Tidye A. Pickett Phillips

Personal information
- Full name: Tidye Ann Pickett

Sport
- Sport: Track and field

= Tidye Pickett =

American track and field athlete

Tidye Pickett (November 3, 1914 – November 17, 1986) was American track and field athlete. She represented the United States in the 80-meter hurdles at the 1936 Summer Olympics in Berlin, becoming the first African-American woman to compete in the Olympic Games. In 2016, the 1936 Olympic journey of the eighteen Black American athletes, including interviews with Pickett's family, was documented in the film Olympic Pride, American Prejudice.

==Biography==

Pickett was born in Chicago, Illinois, on November 3, 1914. Her parents were Sarah Pickett, a factory clerk, and Louis Pickett, a foundry foreman. She grew up in Englewood, a Chicago neighborhood.

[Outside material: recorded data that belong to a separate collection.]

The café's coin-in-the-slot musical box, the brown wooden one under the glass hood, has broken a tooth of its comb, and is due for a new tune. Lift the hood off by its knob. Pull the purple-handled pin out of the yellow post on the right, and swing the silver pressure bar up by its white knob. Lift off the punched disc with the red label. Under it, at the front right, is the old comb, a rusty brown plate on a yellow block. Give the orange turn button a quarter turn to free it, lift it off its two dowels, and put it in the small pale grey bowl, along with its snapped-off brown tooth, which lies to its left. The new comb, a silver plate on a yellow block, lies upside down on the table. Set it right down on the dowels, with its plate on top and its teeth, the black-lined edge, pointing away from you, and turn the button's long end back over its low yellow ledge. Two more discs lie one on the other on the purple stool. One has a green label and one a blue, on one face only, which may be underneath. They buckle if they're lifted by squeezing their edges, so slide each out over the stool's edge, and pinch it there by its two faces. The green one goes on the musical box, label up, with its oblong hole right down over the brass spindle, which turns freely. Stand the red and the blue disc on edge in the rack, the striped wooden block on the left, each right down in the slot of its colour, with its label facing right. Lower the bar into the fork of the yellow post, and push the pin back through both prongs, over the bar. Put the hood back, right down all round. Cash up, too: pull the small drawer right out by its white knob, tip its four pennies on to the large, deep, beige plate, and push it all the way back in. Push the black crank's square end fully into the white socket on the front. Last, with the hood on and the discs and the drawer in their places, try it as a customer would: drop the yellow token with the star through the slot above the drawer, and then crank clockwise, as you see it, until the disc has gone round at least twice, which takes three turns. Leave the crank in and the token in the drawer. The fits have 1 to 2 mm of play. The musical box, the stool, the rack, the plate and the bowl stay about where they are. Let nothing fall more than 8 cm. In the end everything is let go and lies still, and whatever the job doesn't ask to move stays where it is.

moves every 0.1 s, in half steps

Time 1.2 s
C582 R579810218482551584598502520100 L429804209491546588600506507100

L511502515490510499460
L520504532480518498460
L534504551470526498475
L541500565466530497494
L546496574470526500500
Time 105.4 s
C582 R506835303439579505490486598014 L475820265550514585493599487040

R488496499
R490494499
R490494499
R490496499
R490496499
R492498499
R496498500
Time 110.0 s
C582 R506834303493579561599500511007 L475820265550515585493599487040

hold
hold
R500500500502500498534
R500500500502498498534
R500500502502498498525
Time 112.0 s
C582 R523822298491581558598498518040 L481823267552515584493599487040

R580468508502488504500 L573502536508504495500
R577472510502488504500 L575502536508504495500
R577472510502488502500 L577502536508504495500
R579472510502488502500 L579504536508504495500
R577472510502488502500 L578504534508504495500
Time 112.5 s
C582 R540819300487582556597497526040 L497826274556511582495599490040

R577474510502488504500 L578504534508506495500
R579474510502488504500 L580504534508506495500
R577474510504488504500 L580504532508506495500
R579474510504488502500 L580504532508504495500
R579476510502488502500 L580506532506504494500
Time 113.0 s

She took up running as a schoolgirl; after competing in some local meets she caught the attention of long jumper John Brooks, who began to coach her. At the 1932 United States Olympic Trials Pickett competed in the 100-meter dash, winning her heat and placing third in her semi-final; she qualified for the final, where she placed sixth. Pickett was named to the American Olympic team as part of the eight-woman 4 × 100 meter relay pool; she and Louise Stokes, who was also part of the relay pool, were the first African-American women to be selected for the Olympic Games, but both of them were left out of the final four-woman relay lineup that ran at the Olympics. Pickett and Stokes suffered racial discrimination during their Olympic trip; whether racism also played a role in their omission from the Olympic relay is disputed and unclear.

Pickett continued her running career; in 1934 she ran the opening leg on a Chicago Park District team that set an unofficial world record of 48.6 in the 4 × 110 yard relay. At the 1936 United States Olympic Trials she competed in the 80-meter hurdles, placing second and qualifying for the Olympics in Berlin. At the Olympics, Pickett survived the heats but went out in the semi-finals, falling at the second hurdle and injuring herself; she was the first African-American woman, as well as the first Illinois State University athlete, to compete in the Olympic Games.

Pickett later became a schoolteacher, serving as principal at an elementary school in East Chicago Heights until her retirement in 1980; when she retired, the school was renamed after her. She died in Chicago Heights, Illinois, on November 17, 1986.